For fixed-width loads, the NULL definition depends on whether you specify NULL at the column or statement level:

  • Statement level: NULL must be defined as a single-character. The default (or custom) NULL character is repeated for the entire width of the column.

  • Column level: NULL must be defined as a string whose length matches the column width.

For fixed-width loads, if the input data column has fewer values than the specified column size, COPY inserts NULL characters. The number of NULLs must match the declared column width. If you specify a NULL string at the column level, COPY matches the string with the column width.

Defining a null character (statement level)

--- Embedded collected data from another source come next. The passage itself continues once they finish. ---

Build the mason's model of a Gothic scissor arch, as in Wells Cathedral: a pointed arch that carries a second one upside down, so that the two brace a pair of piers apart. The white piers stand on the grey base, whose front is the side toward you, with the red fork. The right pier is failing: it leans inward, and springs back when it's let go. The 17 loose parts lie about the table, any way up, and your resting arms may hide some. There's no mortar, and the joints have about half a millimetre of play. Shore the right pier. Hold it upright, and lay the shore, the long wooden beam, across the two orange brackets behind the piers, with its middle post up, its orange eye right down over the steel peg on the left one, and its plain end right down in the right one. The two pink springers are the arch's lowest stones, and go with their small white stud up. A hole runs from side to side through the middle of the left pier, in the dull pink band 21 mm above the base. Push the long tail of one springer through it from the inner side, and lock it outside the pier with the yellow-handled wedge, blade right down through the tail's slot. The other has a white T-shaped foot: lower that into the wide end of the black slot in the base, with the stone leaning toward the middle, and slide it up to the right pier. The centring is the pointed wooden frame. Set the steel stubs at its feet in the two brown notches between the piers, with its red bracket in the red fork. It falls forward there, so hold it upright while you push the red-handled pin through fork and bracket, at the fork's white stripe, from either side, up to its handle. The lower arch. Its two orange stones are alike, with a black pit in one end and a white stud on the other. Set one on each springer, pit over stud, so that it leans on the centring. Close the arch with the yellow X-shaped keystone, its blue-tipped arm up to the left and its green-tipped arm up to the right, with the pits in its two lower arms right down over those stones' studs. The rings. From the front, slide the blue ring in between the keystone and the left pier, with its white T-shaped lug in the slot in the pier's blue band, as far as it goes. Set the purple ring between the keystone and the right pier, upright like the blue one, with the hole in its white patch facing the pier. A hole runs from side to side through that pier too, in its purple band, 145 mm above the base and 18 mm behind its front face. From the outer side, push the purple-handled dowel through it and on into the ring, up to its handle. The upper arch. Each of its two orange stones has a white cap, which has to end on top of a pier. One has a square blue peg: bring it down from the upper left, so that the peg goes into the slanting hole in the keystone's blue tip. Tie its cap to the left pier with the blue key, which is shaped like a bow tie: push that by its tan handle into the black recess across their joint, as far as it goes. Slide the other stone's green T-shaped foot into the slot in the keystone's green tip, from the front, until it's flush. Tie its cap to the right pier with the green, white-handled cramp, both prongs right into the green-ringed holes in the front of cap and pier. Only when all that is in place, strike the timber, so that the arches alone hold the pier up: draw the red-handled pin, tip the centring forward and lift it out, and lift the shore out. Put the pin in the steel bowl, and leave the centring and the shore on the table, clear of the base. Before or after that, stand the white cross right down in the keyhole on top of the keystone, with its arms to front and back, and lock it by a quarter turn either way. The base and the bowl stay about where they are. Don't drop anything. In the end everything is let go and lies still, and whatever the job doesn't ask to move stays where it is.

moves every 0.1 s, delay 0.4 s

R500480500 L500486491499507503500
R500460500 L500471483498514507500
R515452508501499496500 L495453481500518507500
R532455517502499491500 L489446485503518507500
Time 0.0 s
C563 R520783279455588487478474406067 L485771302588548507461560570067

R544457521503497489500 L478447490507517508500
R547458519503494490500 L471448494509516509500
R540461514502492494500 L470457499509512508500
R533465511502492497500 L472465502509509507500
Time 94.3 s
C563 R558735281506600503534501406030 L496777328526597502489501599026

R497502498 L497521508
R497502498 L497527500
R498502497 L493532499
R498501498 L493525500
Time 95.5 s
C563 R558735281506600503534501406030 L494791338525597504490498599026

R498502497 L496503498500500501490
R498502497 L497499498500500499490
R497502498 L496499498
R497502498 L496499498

  1. Create a two-column table (fw):

    => CREATE TABLE fw(co int, ci int);
    CREATE TABLE
    
  2. Copy the table, specifying null as 'N', and enter some data:

    => COPY fw FROM STDIN FIXEDWIDTH colsizes(2,2) null AS 'N' NO COMMIT;
    Enter data to be copied followed by a newline.
    End with a backslash and a period on a line by itself.
    >> NN12
    >> 23NN
    >> NNNN
    >> nnnn
    >> \.
    
  3. Select all (*) from the table:

    => SELECT * FROM fw;
     co | ci
    ----+----
        | 12
     23 |
    (2 rows)
    

Defining a custom record terminator

To define a record terminator other than the COPY default when loading fixed-width data, take these steps:

  1. Create table fw with two columns, co and ci:

    => CREATE TABLE fw(co int, ci int);
    CREATE TABLE
    
  2. Copy table fw, specifying two 2-byte column sizes, and specifying a comma (,) as the record terminator:

    => COPY fw FROM STDIN FIXEDWIDTH colsizes(2,2) RECORD TERMINATOR ',';
    Enter data to be copied followed by a newline.
    End with a backslash and a period on a line by itself.
    >> 1234,1444,6666
    >> \.
    
  3. Query all data in table fw:

    => SELECT * FROM fw;
     co | ci
    ----+----
     12 | 34
     14 | 44
    (2 rows)
    

The SELECT output indicates only two values. COPY rejected the third value (6666) because it was not followed by a comma (,) record terminator. Fixed-width data requires a trailing record terminator only if you explicitly specify a record terminator explicitly.

Copying fixed-width data

Use COPY FIXEDWIDTH COLSIZES (n [,...) to load files into a Vertica database. By default, all spaces are NULLs. For example:

=> CREATE TABLE mytest(co int, ci int);
=> CREATE PROJECTION mytest_p1 AS SELECT * FROM mytest SEGMENTED BY HASH(co) ALL NODES;
=> COPY mytest(co,ci) FROM STDIN FIXEDWIDTH colsizes(6,4) NO COMMIT;
Enter data to be copied followed by a newline.
End with a backslash and a period on a line by itself.
>> \.
=> SELECT * FROM mytest ORDER BY co;
 co | ci
----+----
(0 rows)

Skipping content in fixed-width data

The COPY statement has two options to skip input data. The SKIP BYTES option is only for fixed-width data loads:

SKIP BYTES num-bytes Skips the specified number of bytes from the input data.
SKIP num-records Skips the specified number of records.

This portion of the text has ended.